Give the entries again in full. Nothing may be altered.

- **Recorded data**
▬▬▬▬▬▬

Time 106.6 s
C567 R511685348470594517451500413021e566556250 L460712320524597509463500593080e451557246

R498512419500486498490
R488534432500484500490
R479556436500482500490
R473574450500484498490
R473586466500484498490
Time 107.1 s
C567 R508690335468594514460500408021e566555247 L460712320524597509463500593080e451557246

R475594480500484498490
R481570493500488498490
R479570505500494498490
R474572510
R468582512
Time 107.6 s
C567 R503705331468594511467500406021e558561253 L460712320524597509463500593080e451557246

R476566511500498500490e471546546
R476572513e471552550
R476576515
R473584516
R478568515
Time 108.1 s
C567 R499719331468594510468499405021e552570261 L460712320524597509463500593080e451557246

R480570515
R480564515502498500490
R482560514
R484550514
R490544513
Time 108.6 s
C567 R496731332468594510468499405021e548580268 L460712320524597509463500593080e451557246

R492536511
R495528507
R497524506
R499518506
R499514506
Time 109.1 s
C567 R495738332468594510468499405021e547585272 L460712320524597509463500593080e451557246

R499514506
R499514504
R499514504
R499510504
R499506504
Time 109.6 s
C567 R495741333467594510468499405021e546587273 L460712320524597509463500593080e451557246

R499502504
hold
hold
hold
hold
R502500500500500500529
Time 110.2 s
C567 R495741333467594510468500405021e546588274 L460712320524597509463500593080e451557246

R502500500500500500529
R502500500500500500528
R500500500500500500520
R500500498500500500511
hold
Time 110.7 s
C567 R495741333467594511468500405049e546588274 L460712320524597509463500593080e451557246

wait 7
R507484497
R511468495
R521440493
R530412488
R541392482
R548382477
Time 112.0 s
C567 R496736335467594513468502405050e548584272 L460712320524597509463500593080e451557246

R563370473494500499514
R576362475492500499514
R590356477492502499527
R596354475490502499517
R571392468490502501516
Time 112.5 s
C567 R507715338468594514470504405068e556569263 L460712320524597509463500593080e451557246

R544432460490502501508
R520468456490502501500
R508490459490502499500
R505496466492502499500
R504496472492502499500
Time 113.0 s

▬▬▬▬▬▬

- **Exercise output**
Time 106.6 s
C567 R511685348470594517451500413021e566556250 L460712320524597509463500593080e451557246

R498512419500486498490
R488534432500484500490
R479556436500482500490
R473574450500484498490
R473586466500484498490
Time 107.1 s
C567 R508690335468594514460500408021e566555247 L460712320524597509463500593080e451557246

R475594480500484498490
R481570493500488498490
R479570505500494498490
R474572510
R468582512
Time 107.6 s
C567 R503705331468594511467500406021e558561253 L460712320524597509463500593080e451557246

R476566511500498500490e471546546
R476572513e471552550
R476576515
R473584516
R478568515
Time 108.1 s
C567 R499719331468594510468499405021e552570261 L460712320524597509463500593080e451557246

R480570515
R480564515502498500490
R482560514
R484550514
R490544513
Time 108.6 s
C567 R496731332468594510468499405021e548580268 L460712320524597509463500593080e451557246

R492536511
R495528507
R497524506
R499518506
R499514506
Time 109.1 s
C567 R495738332468594510468499405021e547585272 L460712320524597509463500593080e451557246

R499514506
R499514504
R499514504
R499510504
R499506504
Time 109.6 s
C567 R495741333467594510468499405021e546587273 L460712320524597509463500593080e451557246

R499502504
hold
hold
hold
hold
R502500500500500500529
Time 110.2 s
C567 R495741333467594510468500405021e546588274 L460712320524597509463500593080e451557246

R502500500500500500529
R502500500500500500528
R500500500500500500520
R500500498500500500511
hold
Time 110.7 s
C567 R495741333467594511468500405049e546588274 L460712320524597509463500593080e451557246

wait 7
R507484497
R511468495
R521440493
R530412488
R541392482
R548382477
Time 112.0 s
C567 R496736335467594513468502405050e548584272 L460712320524597509463500593080e451557246

R563370473494500499514
R576362475492500499514
R590356477492502499527
R596354475490502499517
R571392468490502501516
Time 112.5 s
C567 R507715338468594514470504405068e556569263 L460712320524597509463500593080e451557246

R544432460490502501508
R520468456490502501500
R508490459490502499500
R505496466492502499500
R504496472492502499500
Time 113.0 s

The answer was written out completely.